一个任务是用任务ID标记一个协程。使用setSendValue()方法，你可以指定哪些值将被发送到下次的恢复（在之后你会了解到我们需要这个）。 run()函数确实没有做什么，除了调用send()方法的协同程序。要理解为什么添加beforeFirstYieldflag，需要考虑下面的代码片段：

复制代码代码如下:

function gen() {
yield 'foo';
yield 'bar';
}

$gen = gen();
var_dump($gen->send('something'));

// As the send() happens before the first yield there is an implicit rewind() call,
// so what really happens is this:
$gen->rewind();
var_dump($gen->send('something'));

// The rewind() will advance to the first yield (and ignore its value), the send() will
// advance to the second yield (and dump its value). Thus we loose the first yielded value!

通过添加 beforeFirstYieldcondition 我们可以确定 first yield 的值被返回。

调度器现在不得不比多任务循环要做稍微多点了，然后才运行多任务：

复制代码代码如下:

class Scheduler {
    protected $maxTaskId = 0;
    protected $taskMap = []; // taskId => task
    protected $taskQueue;

    public function __construct() {
        $this->taskQueue = new SplQueue();
    }

    public function newTask(Generator $coroutine) {
        $tid = ++$this->maxTaskId;
        $task = new Task($tid, $coroutine);
        $this->taskMap[$tid] = $task;
        $this->schedule($task);
        return $tid;
    }

    public function schedule(Task $task) {
        $this->taskQueue->enqueue($task);
    }

    public function run() {
        while (!$this->taskQueue->isEmpty()) {
            $task = $this->taskQueue->dequeue();
            $task->run();

            if ($task->isFinished()) {
                unset($this->taskMap[$task->getTaskId()]);
            } else {
                $this->schedule($task);
            }
        }
    }
}

newTask()方法（使用下一个空闲的任务id）创建一个新任务，然后把这个任务放入任务映射数组里。接着它通过把任务放入任务队列里来实现对任务的调度。接着run()方法扫描任务队列，运行任务。如果一个任务结束了，那么它将从队列里删除，否则它将在队列的末尾再次被调度。
让我们看看下面具有两个简单（并且没有什么意义）任务的调度器：

复制代码代码如下:

function task1() {
    for ($i = 1; $i <= 10; ++$i) {
        echo "This is task 1 iteration $i.n";
        yield;
    }
}

function task2() {
    for ($i = 1; $i <= 5; ++$i) {
        echo "This is task 2 iteration $i.n";
        yield;
    }
}

$scheduler = new Scheduler;

$scheduler->newTask(task1());
$scheduler->newTask(task2());

$scheduler->run();

两个任务都仅仅回显一条信息，然后使用yield把控制回传给调度器。

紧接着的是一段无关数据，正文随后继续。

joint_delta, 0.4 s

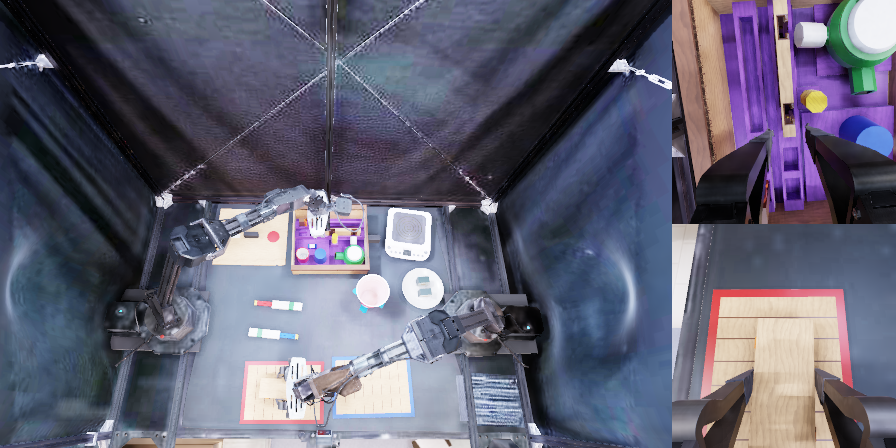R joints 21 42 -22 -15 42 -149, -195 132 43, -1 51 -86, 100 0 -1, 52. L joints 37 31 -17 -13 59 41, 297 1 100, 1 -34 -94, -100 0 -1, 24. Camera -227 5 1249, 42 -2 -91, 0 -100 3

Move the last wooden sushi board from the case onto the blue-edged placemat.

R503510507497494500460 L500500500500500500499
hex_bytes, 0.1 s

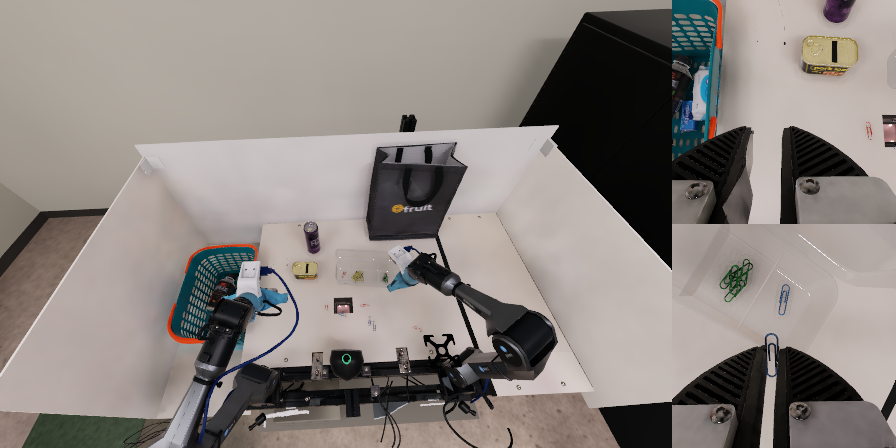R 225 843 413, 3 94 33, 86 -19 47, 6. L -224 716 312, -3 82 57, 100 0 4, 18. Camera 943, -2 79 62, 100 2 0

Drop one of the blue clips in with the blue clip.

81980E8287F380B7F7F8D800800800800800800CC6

输出结果如下：

复制代码代码如下:

 This is task 1 iteration 1.
This is task 2 iteration 1.
This is task 1 iteration 2.
This is task 2 iteration 2.
This is task 1 iteration 3.
This is task 2 iteration 3.
This is task 1 iteration 4.
This is task 2 iteration 4.
This is task 1 iteration 5.
This is task 2 iteration 5.
This is task 1 iteration 6.
This is task 1 iteration 7.
This is task 1 iteration 8.
This is task 1 iteration 9.
This is task 1 iteration 10.
 

The output is exactly what we expected: for the first five iterations, the two tasks are run alternately, and then after the second task ends, only the first task continues to run.

Communication with the scheduler

Now that the scheduler is running, let’s move on to the next item on the schedule: communication between tasks and the scheduler. We'll communicate using the same method that processes use to talk to the operating system: system calls. The reason we need system calls is that the operating system is on a different permission level than the process. So in order to perform a privileged level operation (such as killing another process), you have to somehow pass control back to the kernel so that the kernel can perform said operation. Again, this behavior is achieved internally through the use of interrupt instructions. In the past, the general int instruction was used, but now the more specific and faster syscall/sysenter instructions are used.

Our task scheduling system will reflect this design: instead of simply passing the scheduler to the task (thus allowing it to do whatever it wants), we will interact with the system call by passing the information to the yield expression communication. Yield here is an interrupt and a method of transmitting information to the scheduler (and passing information from the scheduler).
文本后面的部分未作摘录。